Outside: You don’t look your age…
Inside: NOBODY looks that old.
She found that funny, but discarded other jokey cards with elders whose breasts drooped to the floor, whose wigs went flying off in rain storms, whose false teeth floated in water-filled glasses, or got stuck all by their lonesome in birthday cakes, or dropped into the flush of a toilet and, like the supposedly amused recipient, swirled around in the final drain of life. “Stupid, stupid, stupid,” she muttered quietly. Because of her eye problems, now with the addition of blurriness, nearly every card ended up north, south, east or west of where it had started. I tried to slip them back into place without her noticing, even though I wanted to rip them to pieces.
She picked up a large card with a river scene and the silhouette of a tall strong male fishing. “To a WONDERFUL man,” the outside read. Inside, it claimed no one was kinder than he. “If only it didn’t have that word wonderful on it…” She placed it in a slot two rows south of where it belonged.
She finally settled on one with candles and a blessing. The message was about gentleness. “He is gentle,” she insisted.
We inched home in rush hour traffic. “It’s a good thing I’m not driving,” she said. “All I’d do is look at the trees.” I thought about her lack of skill at the wheel even back in the Midwest where trees were few and far between and her vision was excellent: the time she passed another car on a hill while I screamed beside her, the time she pulled out of a gas station and into a lane of oncoming traffic, and countless other close calls. She’s as bad as her father, famous for driving a borrowed Model T so fast over railroad tracks that all seven of his children, each holding a paper bag of popcorn, bounced so high that not a single kernel stayed in the bags.

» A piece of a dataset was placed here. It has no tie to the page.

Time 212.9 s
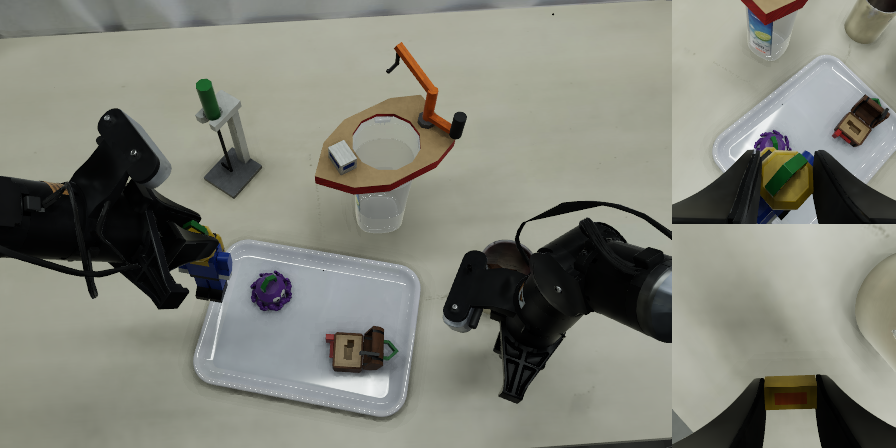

After living in Portland awhile, she can now tell when we’re approaching home. I heard a little sigh.
I got her new goods put away, settled her in, and placed her eye drops on the desk next to her La-Z-Boy. I leaned down to kiss her goodbye. She thanked me for a good time. “We got some really good bargains today, didn’t we?”
She had pushed the appointment–that black spot smack in the middle of her day–out of sight.